At first, users read the text-based (ISO 8859-1) CIX messages online, but the UK's practice of charging per minute for telephone calls led to the development of offline readers (OLRs). The first CIX OLR was TelePathy (DOS-based), which later developed into the first Windows OLR, WigWam (now an open-source project under the name Virtual Access). The first official Windows OLR for CIX was called Ameol, which stood for A Most Excellent Off-Line Reader. It handled email, CIX conferencing, and Usenet, and is still freely available.
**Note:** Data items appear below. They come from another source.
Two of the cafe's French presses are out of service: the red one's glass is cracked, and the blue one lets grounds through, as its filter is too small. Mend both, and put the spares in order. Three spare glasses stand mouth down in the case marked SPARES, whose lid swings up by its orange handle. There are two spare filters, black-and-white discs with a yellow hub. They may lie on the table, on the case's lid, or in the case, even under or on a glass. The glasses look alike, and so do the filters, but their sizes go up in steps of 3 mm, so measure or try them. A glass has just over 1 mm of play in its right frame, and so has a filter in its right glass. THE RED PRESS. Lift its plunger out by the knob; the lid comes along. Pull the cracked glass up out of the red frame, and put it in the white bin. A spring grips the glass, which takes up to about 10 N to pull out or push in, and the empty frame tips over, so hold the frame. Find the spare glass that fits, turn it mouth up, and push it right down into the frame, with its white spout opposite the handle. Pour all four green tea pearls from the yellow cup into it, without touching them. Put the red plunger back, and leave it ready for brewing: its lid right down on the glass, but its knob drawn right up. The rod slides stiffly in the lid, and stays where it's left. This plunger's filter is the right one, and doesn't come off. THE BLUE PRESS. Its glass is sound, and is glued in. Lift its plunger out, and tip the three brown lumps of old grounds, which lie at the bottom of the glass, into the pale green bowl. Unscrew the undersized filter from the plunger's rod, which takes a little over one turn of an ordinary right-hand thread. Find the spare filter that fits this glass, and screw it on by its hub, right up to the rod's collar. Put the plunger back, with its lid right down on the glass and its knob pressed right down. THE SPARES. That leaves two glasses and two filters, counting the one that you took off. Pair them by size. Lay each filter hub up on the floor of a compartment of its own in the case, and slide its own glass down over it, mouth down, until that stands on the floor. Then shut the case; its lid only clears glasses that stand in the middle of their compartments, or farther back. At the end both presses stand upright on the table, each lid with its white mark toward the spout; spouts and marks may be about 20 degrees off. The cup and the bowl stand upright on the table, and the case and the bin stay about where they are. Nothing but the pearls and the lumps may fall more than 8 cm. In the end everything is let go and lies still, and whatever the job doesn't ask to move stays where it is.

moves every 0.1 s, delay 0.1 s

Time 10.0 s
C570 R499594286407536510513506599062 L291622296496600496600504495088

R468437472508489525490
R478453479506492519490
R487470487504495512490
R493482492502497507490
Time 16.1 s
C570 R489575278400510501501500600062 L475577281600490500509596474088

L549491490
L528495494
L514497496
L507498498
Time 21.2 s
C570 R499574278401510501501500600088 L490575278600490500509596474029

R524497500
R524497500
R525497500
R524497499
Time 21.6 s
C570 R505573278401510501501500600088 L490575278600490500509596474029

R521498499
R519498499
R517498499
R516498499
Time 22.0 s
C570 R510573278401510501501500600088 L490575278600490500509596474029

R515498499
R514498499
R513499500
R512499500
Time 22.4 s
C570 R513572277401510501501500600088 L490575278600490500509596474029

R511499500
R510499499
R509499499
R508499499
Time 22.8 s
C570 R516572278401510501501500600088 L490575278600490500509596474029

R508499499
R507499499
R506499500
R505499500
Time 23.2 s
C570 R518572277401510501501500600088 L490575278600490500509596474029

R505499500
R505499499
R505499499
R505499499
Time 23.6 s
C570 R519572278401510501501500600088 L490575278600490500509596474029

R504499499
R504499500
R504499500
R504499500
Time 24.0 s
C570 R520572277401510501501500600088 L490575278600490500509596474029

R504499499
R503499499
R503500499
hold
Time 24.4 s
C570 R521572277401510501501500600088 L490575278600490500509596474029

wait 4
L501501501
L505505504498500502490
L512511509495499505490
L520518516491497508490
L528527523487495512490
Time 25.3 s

It was independently written by Steve Palmer in 1994. The official desktop client is now CIXReader, which runs on Windows 7, 8, 10, and 11, as well as macOS, and is freely available to all subscribers. Many other OLRs, written by CIX users, are also available for other operating systems, such as Nicola for the Amiga and Polar for Psion PDAs. Augur is an open-source OLR designed for CIX.

In 1996, it was decided to port the system to Sun hardware and upgrade the bank of modems. ISDN dial-up access and the ability to use the internet to blink (a term used to collect messages) were also introduced.